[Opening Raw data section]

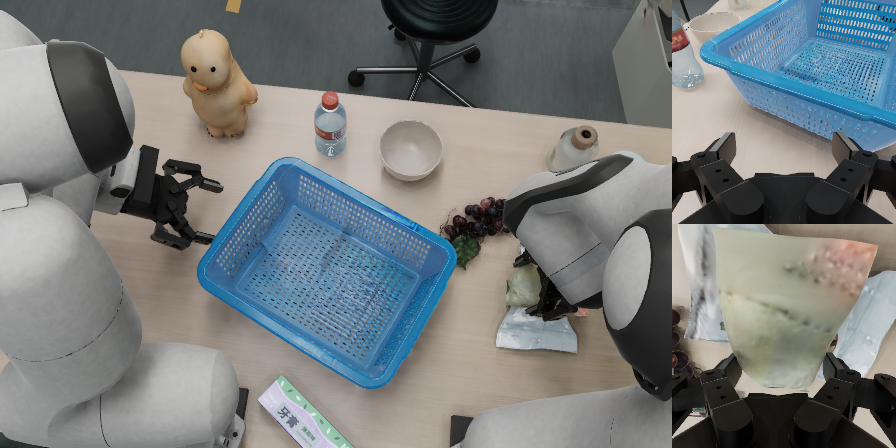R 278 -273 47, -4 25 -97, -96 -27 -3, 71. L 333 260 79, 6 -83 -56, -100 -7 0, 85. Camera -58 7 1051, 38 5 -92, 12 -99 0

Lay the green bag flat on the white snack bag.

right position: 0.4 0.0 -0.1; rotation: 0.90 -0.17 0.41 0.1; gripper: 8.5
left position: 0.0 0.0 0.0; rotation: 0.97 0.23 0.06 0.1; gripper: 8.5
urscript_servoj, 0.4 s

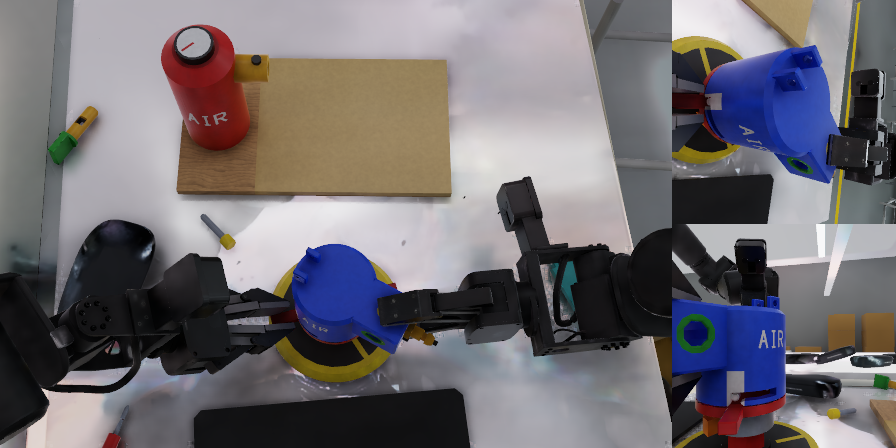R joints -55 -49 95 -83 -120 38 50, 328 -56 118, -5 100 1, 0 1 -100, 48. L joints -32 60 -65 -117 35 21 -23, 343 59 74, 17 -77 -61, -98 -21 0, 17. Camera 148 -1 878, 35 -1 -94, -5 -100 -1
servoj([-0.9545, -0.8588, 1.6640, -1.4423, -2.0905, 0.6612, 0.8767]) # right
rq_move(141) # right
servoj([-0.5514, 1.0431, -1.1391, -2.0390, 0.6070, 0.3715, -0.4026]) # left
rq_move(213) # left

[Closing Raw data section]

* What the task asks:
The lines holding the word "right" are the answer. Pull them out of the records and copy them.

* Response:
right position: 0.4 0.0 -0.1; rotation: 0.90 -0.17 0.41 0.1; gripper: 8.5
servoj([-0.9545, -0.8588, 1.6640, -1.4423, -2.0905, 0.6612, 0.8767]) # right
rq_move(141) # right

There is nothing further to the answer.